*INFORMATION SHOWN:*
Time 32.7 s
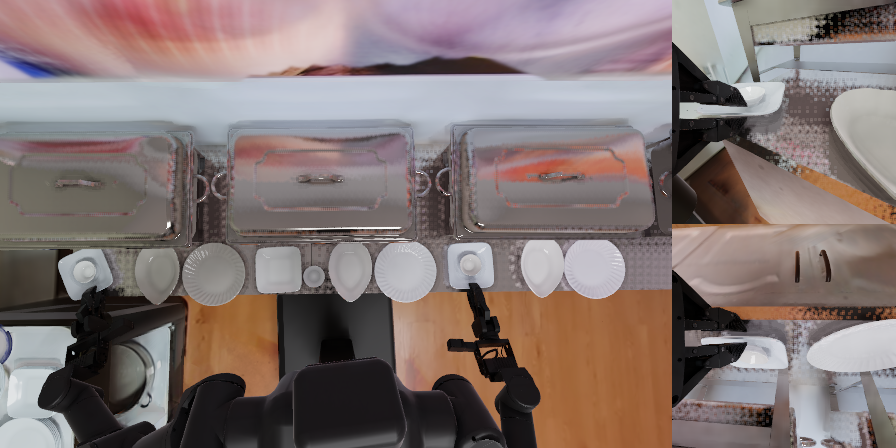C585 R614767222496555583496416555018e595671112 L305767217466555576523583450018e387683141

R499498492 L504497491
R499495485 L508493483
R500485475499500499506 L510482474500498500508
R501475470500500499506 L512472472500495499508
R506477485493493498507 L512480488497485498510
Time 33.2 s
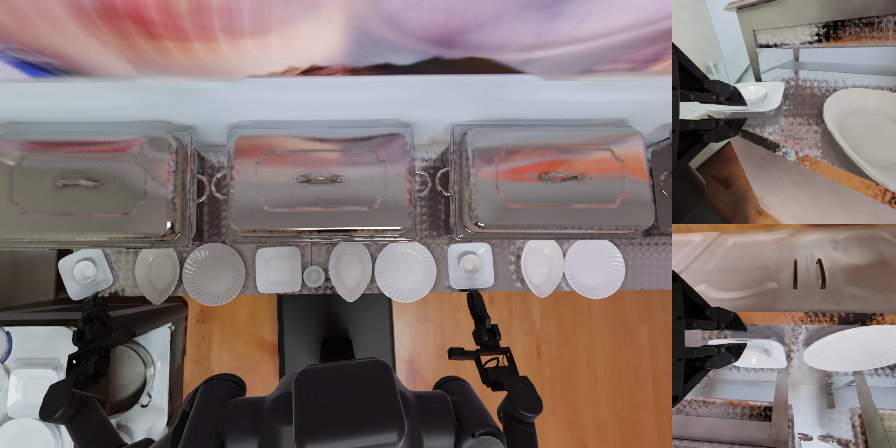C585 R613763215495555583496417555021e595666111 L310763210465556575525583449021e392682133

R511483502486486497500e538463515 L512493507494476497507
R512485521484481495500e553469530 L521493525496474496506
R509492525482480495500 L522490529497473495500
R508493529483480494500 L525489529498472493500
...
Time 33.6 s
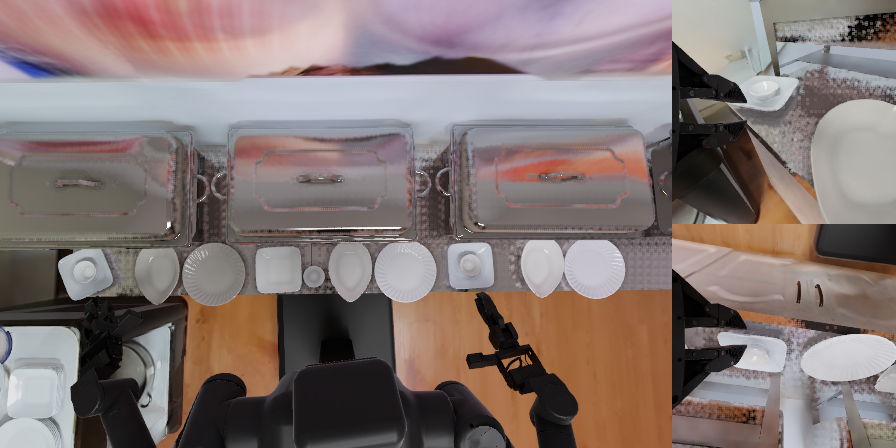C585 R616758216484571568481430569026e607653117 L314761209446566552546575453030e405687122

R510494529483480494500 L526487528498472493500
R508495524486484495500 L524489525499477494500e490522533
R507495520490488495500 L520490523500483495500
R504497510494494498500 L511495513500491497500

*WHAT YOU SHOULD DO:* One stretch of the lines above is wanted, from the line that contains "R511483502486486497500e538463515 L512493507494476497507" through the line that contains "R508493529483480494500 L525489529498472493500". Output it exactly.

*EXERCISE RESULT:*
R511483502486486497500e538463515 L512493507494476497507
R512485521484481495500e553469530 L521493525496474496506
R509492525482480495500 L522490529497473495500
R508493529483480494500 L525489529498472493500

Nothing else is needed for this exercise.